A crystal blank is the quartz wafer exclusive of any mounting structure or hermetic package. Blanks can be any of the typical crystal cuts, AT, BT, SC, FC, IT and GT. Crystal blanks are commonly supplied to OEMs to be processed in to various frequency control products: hybrid oscillators, hybrid VCXOs, sealed crystal units and sensors.

There are two basic types of banks: un-plated blanks and plated blanks . Un-plated blanks have no electrodes deposited on each side of the quartz wafer. Common to both un-plated blanks are surface finish and blank geometry.

Surface finish is the texture and quality of the crystal blank's surface. It is specified by the particle size, in microns, of the final abrasive used in the processing of the blank: 5 micron, 3 micron, and 1 micron. Surface finish better than 1 micron is a "polished" finish used in the manufacture high-precision resonators.

Blank geometry refers to the, diameter, thickness and cross section of the crystal blank. For AT, BT and doubly rotated blanks, frequency is a function of thickness. Diameter has a direct relationship to thickness but also is constrained by the mechanical limitations of the package. A good rule of thumb is the higher the fundamental frequency, the smaller the blank and vice versa. The cross section of the blank may have to be manipulated/shaped to provide optimum performance of the resonator. The cross section designs include but are not limited to plano-plano, beveled (edges), plano-convex, convex, and ring-supported (inverted-mesa).
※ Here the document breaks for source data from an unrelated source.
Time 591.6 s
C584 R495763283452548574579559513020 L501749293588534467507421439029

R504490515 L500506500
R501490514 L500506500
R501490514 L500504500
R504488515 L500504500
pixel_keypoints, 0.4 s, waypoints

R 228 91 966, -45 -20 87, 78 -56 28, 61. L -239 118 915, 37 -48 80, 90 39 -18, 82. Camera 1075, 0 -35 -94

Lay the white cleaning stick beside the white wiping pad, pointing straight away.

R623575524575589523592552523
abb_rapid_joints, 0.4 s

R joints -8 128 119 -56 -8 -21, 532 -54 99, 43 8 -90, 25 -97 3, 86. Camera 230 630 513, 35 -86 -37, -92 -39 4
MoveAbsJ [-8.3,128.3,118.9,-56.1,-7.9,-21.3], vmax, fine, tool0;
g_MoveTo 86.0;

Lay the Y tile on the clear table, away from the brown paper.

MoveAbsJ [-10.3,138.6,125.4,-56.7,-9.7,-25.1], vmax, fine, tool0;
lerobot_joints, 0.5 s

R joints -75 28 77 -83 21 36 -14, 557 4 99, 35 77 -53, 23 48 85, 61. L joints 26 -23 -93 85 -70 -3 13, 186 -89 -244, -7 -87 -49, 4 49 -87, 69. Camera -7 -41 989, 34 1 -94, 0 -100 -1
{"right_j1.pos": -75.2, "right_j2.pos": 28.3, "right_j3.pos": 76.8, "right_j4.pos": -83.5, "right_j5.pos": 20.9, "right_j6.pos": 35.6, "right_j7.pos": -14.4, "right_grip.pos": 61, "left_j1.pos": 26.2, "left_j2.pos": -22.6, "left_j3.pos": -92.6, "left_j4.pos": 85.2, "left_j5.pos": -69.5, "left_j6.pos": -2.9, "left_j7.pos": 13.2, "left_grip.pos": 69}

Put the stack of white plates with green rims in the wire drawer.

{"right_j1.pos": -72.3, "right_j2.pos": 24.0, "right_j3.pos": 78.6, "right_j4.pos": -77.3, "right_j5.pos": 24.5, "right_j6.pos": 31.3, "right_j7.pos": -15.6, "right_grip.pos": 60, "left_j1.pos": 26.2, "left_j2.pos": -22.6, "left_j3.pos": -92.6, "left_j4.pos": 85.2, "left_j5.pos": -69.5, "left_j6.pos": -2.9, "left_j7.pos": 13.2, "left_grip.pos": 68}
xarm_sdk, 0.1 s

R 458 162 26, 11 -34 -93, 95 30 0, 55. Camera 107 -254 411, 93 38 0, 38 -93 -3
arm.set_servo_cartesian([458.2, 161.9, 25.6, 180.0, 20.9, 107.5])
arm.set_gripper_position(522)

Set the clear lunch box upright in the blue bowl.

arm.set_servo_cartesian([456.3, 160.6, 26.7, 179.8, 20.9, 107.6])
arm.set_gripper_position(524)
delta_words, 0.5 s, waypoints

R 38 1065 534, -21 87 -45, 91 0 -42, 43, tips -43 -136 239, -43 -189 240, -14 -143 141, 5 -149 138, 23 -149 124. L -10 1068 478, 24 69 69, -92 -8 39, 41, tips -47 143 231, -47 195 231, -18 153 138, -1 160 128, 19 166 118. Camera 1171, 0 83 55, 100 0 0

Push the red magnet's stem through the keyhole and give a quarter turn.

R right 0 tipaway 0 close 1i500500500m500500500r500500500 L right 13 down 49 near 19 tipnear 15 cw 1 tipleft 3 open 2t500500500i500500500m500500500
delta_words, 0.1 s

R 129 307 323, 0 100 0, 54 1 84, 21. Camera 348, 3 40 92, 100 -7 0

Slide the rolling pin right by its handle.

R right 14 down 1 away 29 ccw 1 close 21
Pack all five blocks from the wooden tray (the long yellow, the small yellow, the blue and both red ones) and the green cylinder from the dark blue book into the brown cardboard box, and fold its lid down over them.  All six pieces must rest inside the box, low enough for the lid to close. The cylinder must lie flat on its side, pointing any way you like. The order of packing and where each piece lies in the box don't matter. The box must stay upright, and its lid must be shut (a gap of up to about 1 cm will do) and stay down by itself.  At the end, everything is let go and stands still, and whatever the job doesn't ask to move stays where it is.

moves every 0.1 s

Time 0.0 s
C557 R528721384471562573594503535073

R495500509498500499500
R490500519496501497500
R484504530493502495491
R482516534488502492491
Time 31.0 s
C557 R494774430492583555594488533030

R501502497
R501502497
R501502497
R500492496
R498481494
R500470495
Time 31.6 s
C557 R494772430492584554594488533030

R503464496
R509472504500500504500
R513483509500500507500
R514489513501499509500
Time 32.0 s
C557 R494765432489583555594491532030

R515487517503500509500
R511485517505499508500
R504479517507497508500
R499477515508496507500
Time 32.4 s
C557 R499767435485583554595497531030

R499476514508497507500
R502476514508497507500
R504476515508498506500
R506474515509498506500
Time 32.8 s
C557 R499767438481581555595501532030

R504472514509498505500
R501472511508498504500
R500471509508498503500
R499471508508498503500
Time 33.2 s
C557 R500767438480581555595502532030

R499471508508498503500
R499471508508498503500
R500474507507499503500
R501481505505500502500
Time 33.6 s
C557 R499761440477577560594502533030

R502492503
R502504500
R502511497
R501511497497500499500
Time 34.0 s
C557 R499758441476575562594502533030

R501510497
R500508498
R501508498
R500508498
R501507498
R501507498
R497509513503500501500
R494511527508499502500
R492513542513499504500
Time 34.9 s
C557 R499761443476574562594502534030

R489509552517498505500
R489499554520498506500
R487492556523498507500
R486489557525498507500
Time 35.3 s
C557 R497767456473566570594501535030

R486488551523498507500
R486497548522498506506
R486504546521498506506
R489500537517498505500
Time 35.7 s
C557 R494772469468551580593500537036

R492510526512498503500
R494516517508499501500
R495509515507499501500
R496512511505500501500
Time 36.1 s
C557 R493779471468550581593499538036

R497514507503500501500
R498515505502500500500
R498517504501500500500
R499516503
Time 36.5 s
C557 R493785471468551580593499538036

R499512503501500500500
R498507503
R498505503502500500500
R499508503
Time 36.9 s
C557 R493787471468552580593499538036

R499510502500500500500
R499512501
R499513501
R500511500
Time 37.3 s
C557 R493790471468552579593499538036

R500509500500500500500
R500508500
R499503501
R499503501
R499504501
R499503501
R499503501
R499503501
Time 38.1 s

Common Blank Cross Sections:

Crystal blank cross sections.

Inverted-mesa/ring Supported Crystal Blank:

Inverted-mesa/ring Supported Crystal Blank

Since diameter and frequency are directly related, a number of blank diameters (in inches) are available to provide products over the broad range of frequencies from 1-250 MHz:

.150 .270 .390
.200 .295 .420
.220 .323 .550
.240 .350 .600
.250 .370 .650

2.5 mm X 5.0 mm (rectangular strip)


Un-plated blanks are typically supplied to oscillator OEMs who will finish the plating process by adding their own electrodes and inserting them into crystal holder, hybrid oscillators or sensors. Since a raw blank is in such an early stage of the manufacturing process and further processing steps will have a direct effect on the electrical performance of the blank, only very rough approximation of frequency, stability are part of the specification. Frequency is typically specified as the nominal plus or minus approximately +/- 0.5% or +/-500 ppm. Stability, verified only by x-ray diffraction would typically +/- 1 minute of arc.


Plated blanks are similar to un-plated blanks except that they include the electrodes for electrical interface to the circuit. Again, the OEM's intent is to use them as a building block for the final product, hybrid oscillator, crystal unit or sensor. Due to a plated blank's being further along in the resonators finishing process, the specification can be more stringent that that of an un-plated blank. Calibration tolerance is typically specified at +/- 0.2% or +/- 200 ppm. Stability for the blank, excluding any exogenous effects can be verified by placing a sample group into holders and testing over temperature to verify performance.

Several items are part of any electrode specification for plated blanks. They include type of metal(s), electrode size, and configuration.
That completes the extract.